I’m a menstrual cup kind of gal, but on the lighter days of my period, I like to use panty liners. Anyone who has ever used sanitary napkins of any kind will agree with me: it's nearly impossible to pair them with a thong. Even the ones that are supposedly designed to cohabit with stringy underwear end up bunching up in weird ways, rendering themselves totally useless.

In addition to these logistical errors, there are medical reasons that deter me from mixing the two. Dr. Rabin says that the pH levels of your vag are thrown off a little when you're menstruating, so your likelihood of catching an infection increases. It's not a good idea to put a thong down there when your lady parts are already that vulnerable and double your risk.

5. They Smell Gross & Get Weird Stains

Look, if you wear a thong for several hours at a time, that means the string sits along your anus for several hours at a time. We're all familiar with what happens in that area of the body. You can't expect a garment to be in that region for that long and come out smelling like roses, can you?
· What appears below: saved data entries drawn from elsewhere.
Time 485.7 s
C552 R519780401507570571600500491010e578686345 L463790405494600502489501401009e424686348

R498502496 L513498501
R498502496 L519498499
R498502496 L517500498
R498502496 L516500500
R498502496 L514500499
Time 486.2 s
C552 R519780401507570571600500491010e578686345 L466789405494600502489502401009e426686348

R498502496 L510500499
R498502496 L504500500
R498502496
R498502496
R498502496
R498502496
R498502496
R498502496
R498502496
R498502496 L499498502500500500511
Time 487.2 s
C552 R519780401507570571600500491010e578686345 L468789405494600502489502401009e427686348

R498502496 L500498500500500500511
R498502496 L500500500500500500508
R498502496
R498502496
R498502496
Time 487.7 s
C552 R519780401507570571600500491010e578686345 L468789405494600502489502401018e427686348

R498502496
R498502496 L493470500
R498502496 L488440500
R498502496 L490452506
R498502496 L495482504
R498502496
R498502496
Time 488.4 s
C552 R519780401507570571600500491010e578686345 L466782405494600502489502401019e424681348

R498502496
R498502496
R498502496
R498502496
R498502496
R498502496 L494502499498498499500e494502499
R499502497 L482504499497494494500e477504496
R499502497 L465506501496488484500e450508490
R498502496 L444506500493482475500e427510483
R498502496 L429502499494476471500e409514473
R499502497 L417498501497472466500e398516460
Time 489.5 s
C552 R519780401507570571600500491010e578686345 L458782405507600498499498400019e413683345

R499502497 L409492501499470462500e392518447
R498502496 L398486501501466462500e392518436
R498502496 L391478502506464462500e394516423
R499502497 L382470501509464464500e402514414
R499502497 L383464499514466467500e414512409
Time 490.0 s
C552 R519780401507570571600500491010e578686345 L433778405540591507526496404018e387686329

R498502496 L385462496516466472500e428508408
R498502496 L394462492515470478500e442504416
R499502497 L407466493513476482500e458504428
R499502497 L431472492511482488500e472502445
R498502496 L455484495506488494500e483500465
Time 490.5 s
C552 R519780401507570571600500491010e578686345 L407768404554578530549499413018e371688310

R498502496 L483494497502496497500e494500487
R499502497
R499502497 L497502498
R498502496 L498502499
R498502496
I won't lie, there have been laundry days in my lifetime when I pick up a G-string and immediately cringe at the scent of it. I've also seen some stains on the back string that are far from pleasant. Although hardly anyone talks about it, these are just natural parts of the thong experience, parts that I don't really feel like dealing with anymore.

6. I Feel Much Sexier In Other Underwear Now

I used to think that thongs were the absolute sexiest. Early on in my dating career I was convinced that there was nothing more attractive mid-hookup than a thong string peeking out. Whether this was actually true in the minds of my love interests I'll never know. But as I got older, that didn't matter to me anymore. Instead of trying to accommodate others, I started to ask myself what kind of underwear I liked best.
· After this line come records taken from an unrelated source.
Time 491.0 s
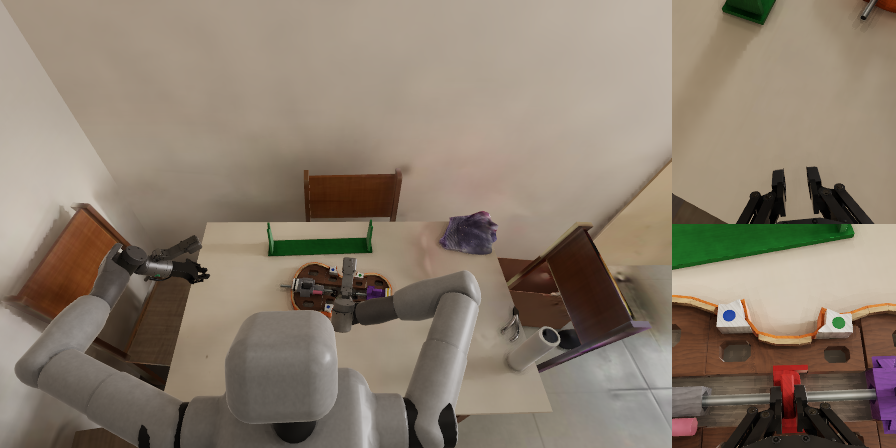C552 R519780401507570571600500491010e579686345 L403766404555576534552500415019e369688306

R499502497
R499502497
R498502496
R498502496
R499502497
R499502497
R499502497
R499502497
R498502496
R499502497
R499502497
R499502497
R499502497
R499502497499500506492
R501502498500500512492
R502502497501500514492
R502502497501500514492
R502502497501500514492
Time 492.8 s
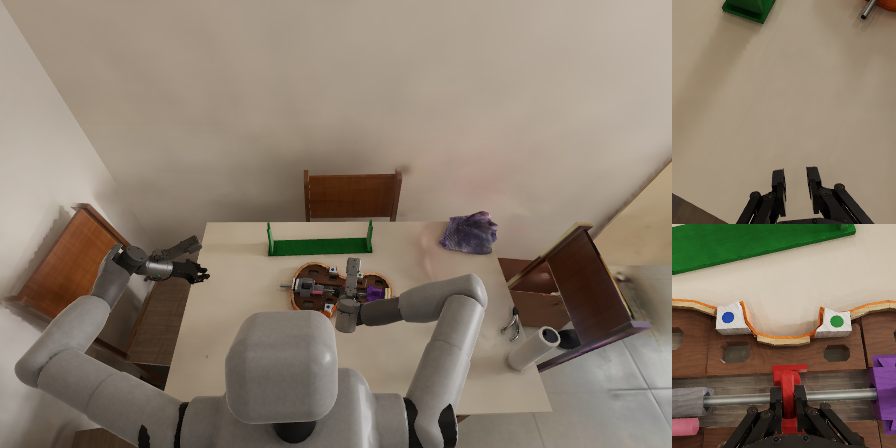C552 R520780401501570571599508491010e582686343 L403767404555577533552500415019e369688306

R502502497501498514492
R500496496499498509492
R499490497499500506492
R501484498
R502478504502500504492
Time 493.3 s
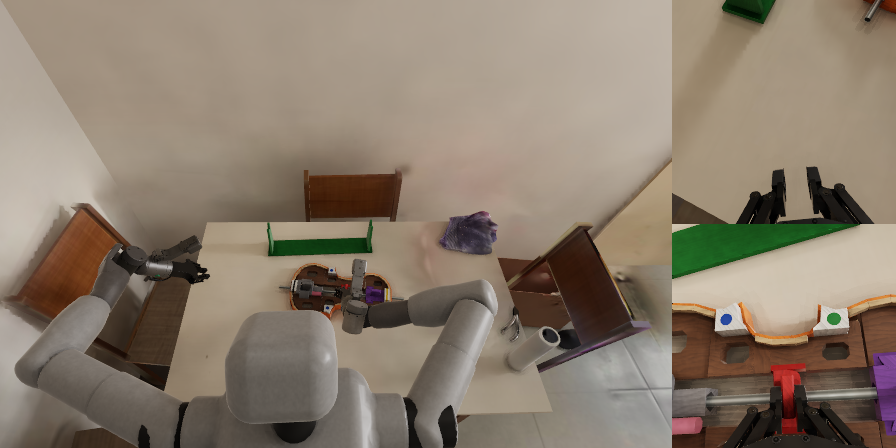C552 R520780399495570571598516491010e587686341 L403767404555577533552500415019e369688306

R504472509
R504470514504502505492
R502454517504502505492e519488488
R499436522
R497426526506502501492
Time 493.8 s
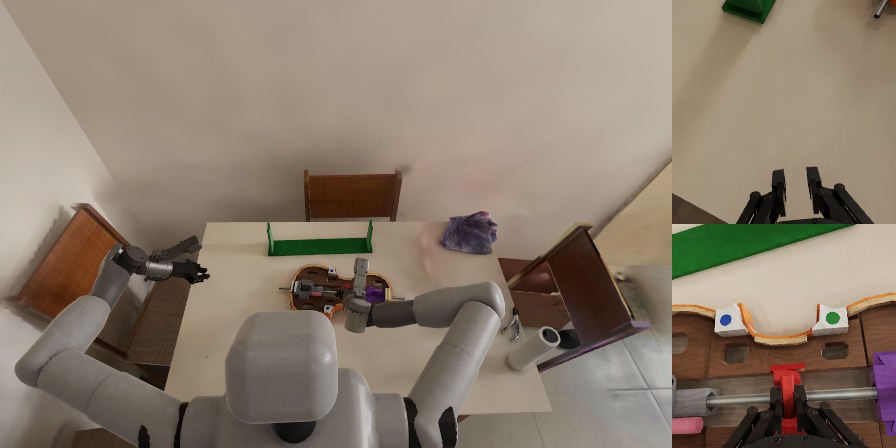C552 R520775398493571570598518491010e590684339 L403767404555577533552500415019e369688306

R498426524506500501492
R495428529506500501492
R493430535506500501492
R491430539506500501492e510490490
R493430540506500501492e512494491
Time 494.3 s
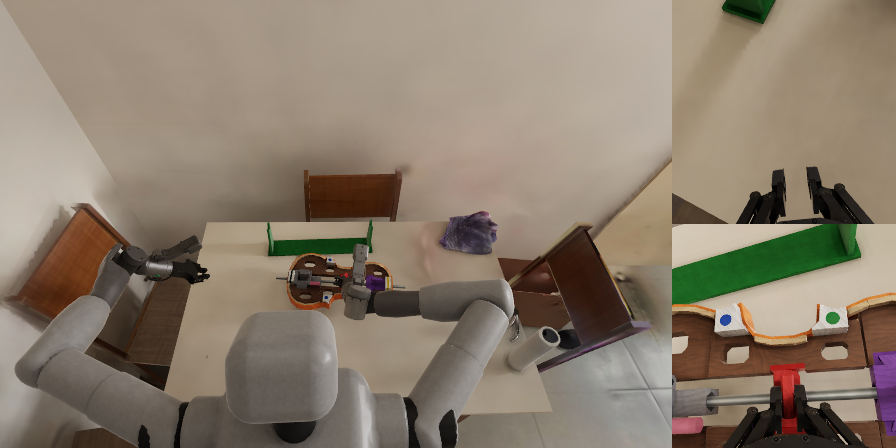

I experimented with just about every kind of undergarment known to womankind, eventually figuring out what it was that made me feel sexiest. Lacy boyshorts and basic full-coverage pieces are at the top of my list. So is going commando. But a thong? I definitively decided that they're not for me. So I happily tossed them all out. I know I don't speak for all women when I say thongs are the worst panties ever invented, but I'm glad I finally came to my own conclusion.